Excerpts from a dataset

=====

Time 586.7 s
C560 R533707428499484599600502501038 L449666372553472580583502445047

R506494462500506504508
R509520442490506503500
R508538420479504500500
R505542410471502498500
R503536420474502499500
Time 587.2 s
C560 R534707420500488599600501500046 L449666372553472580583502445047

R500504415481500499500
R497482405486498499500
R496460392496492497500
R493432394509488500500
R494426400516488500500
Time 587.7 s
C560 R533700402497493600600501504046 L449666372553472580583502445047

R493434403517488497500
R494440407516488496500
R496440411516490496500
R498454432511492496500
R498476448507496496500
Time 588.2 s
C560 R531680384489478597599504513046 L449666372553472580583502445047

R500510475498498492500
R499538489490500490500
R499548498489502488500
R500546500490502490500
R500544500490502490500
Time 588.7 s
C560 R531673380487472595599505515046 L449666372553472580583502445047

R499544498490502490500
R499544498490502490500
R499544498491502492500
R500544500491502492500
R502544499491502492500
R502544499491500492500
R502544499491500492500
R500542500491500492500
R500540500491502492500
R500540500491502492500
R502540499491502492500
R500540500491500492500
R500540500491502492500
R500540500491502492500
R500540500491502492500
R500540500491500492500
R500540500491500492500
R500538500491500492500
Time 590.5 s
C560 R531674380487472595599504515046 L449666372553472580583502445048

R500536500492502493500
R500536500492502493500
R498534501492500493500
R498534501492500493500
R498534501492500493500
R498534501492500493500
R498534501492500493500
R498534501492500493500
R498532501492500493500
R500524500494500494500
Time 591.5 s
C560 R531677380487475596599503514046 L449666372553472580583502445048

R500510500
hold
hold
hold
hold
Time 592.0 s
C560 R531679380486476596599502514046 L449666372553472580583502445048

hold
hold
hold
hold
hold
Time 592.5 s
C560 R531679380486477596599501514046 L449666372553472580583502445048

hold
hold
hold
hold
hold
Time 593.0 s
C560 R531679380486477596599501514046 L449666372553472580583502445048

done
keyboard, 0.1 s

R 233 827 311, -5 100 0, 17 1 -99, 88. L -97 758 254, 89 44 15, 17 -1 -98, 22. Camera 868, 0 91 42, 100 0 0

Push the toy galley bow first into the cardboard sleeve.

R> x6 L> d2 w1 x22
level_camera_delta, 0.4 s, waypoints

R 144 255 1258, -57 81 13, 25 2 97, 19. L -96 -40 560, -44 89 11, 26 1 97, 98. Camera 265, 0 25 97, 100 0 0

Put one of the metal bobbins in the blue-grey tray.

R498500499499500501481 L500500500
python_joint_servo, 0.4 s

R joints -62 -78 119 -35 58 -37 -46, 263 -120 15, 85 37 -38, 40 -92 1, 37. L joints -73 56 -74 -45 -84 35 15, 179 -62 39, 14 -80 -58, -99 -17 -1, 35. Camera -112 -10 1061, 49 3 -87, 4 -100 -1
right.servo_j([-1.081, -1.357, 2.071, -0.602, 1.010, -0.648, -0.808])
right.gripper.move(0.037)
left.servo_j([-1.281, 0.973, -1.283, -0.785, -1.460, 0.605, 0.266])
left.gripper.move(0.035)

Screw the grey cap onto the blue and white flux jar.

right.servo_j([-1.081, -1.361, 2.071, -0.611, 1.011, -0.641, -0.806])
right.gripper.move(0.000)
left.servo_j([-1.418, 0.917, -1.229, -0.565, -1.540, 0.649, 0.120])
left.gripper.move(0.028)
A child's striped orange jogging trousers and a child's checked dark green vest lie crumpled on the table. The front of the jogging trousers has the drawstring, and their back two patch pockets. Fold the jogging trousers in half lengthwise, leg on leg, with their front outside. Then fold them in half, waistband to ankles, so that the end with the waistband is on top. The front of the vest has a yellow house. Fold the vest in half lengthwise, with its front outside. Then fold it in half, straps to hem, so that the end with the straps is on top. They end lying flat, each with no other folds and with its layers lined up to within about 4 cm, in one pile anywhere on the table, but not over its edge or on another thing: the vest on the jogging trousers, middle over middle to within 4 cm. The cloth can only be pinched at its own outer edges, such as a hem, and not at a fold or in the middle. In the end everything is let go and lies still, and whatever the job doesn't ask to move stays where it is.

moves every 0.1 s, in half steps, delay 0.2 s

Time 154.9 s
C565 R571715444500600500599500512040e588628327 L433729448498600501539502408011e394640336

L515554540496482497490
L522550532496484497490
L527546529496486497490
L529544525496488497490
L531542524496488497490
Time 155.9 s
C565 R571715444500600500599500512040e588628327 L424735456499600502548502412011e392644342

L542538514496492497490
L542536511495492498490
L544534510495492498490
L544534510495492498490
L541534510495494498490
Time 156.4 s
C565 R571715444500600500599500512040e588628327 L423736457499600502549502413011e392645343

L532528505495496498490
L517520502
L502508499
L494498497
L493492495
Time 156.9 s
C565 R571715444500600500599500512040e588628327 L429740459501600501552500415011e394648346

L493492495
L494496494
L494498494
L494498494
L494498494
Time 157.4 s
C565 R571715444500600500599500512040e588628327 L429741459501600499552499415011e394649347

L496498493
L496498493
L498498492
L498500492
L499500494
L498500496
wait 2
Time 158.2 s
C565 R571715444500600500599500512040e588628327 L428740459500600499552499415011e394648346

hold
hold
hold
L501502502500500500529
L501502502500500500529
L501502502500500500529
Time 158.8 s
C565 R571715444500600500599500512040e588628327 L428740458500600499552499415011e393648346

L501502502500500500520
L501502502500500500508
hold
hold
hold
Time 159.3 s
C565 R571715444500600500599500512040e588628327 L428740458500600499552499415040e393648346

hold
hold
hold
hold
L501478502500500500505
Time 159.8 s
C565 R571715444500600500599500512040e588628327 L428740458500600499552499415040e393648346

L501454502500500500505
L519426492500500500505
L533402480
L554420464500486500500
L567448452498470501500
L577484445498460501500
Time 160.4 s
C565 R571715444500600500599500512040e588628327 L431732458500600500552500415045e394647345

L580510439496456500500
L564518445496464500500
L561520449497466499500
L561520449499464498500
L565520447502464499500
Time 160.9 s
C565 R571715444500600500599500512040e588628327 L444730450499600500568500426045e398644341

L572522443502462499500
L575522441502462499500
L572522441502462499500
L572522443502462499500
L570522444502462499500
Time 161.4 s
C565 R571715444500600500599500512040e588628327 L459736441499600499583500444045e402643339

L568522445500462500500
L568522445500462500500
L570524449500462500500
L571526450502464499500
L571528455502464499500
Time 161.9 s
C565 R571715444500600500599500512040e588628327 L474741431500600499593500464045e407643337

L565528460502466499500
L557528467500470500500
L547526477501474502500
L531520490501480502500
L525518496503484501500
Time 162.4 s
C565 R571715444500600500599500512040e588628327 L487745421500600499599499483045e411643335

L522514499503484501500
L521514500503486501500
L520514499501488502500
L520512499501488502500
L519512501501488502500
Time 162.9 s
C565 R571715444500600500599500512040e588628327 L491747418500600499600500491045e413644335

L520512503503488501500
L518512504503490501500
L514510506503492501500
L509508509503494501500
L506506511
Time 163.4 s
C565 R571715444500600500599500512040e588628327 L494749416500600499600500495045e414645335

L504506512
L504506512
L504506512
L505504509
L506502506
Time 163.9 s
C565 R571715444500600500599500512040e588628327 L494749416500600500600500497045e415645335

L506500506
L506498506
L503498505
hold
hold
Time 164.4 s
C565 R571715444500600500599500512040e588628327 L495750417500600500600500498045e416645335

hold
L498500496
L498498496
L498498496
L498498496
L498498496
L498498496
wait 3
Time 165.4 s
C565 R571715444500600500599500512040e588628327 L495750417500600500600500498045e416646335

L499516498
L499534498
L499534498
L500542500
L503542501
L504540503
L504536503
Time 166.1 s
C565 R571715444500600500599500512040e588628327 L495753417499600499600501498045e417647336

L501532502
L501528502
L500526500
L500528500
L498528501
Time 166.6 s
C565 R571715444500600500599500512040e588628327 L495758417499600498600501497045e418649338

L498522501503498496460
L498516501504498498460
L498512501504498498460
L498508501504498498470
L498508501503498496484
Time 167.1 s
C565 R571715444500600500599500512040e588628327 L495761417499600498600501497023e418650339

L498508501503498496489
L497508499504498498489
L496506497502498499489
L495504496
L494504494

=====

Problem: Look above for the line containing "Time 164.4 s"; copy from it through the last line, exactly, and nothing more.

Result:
Time 164.4 s
C565 R571715444500600500599500512040e588628327 L495750417500600500600500498045e416645335

hold
L498500496
L498498496
L498498496
L498498496
L498498496
L498498496
wait 3
Time 165.4 s
C565 R571715444500600500599500512040e588628327 L495750417500600500600500498045e416646335

L499516498
L499534498
L499534498
L500542500
L503542501
L504540503
L504536503
Time 166.1 s
C565 R571715444500600500599500512040e588628327 L495753417499600499600501498045e417647336

L501532502
L501528502
L500526500
L500528500
L498528501
Time 166.6 s
C565 R571715444500600500599500512040e588628327 L495758417499600498600501497045e418649338

L498522501503498496460
L498516501504498498460
L498512501504498498460
L498508501504498498470
L498508501503498496484
Time 167.1 s
C565 R571715444500600500599500512040e588628327 L495761417499600498600501497023e418650339

L498508501503498496489
L497508499504498498489
L496506497502498499489
L495504496
L494504494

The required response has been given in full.